We apply the subterm criterion with the following projection function:

  nu(!factimes#) = 1 

Thus, we can orient the dependency pairs as follows:

  nu(!factimes#(!factimes(X, Y), Z)) = !factimes(X, Y) |> X = nu(!factimes#(X, !factimes(Y, Z))) 
  nu(!factimes#(!factimes(X, Y), Z)) = !factimes(X, Y) |> Y = nu(!factimes#(Y, Z)) 

By [FuhKop19, Thm. 61], we may replace a dependency pair problem (P_6, R_1, computable, f) by ({}, R_1, computable, f).  By the empty set processor [Kop12, Thm. 7.15] this problem may be immediately removed.

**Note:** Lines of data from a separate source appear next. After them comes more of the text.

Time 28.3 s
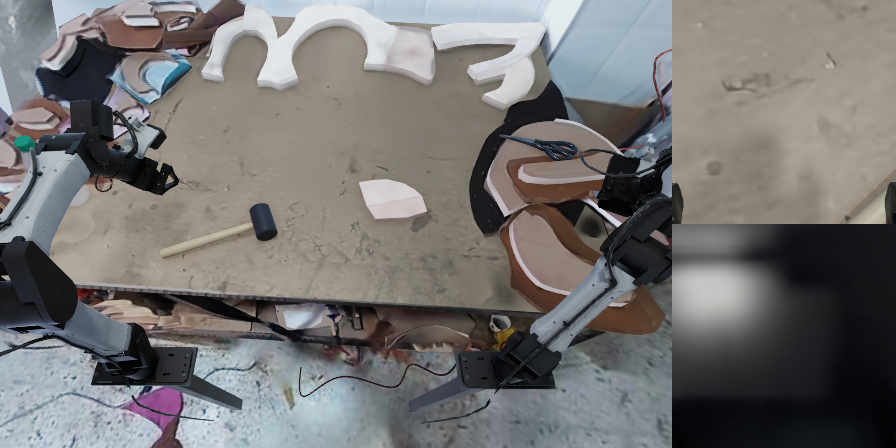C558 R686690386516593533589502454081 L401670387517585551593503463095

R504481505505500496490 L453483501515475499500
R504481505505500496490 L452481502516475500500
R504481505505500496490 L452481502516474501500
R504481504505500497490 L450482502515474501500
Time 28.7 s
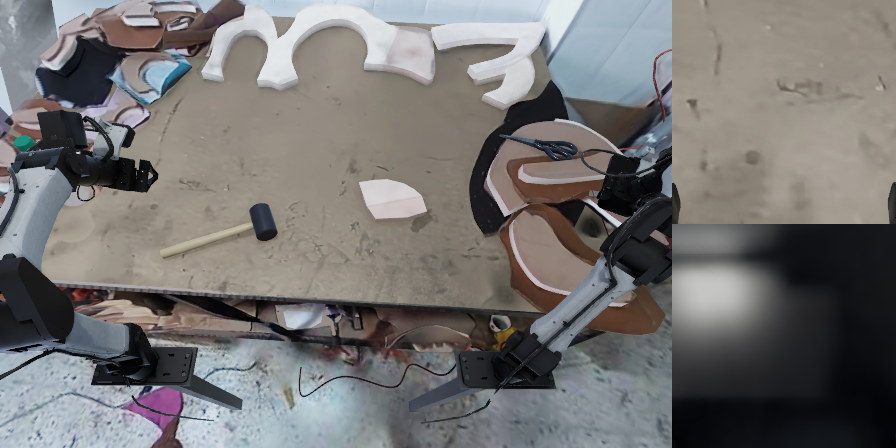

As all dependency pair problems were succesfully simplified with sound (and complete) processors until nothing remained, we conclude termination.


+++ Citations +++

[FuhKop19]  C. Fuhs, and C. Kop.  A static higher-order dependency pair framework.  In Proceedings of ESOP 2019, 2019.
[Kop12]  C. Kop.  Higher Order Termination.  PhD Thesis, 2012.
[KusIsoSakBla09]  K. Kusakari, Y. Isogai, M. Sakai, and F. Blanqui.  Static Dependency Pair Method Based On Strong Computability for Higher-Order Rewrite Systems.  In volume 92(10) of IEICE Transactions on Information and Systems.  2007--2015, 2009.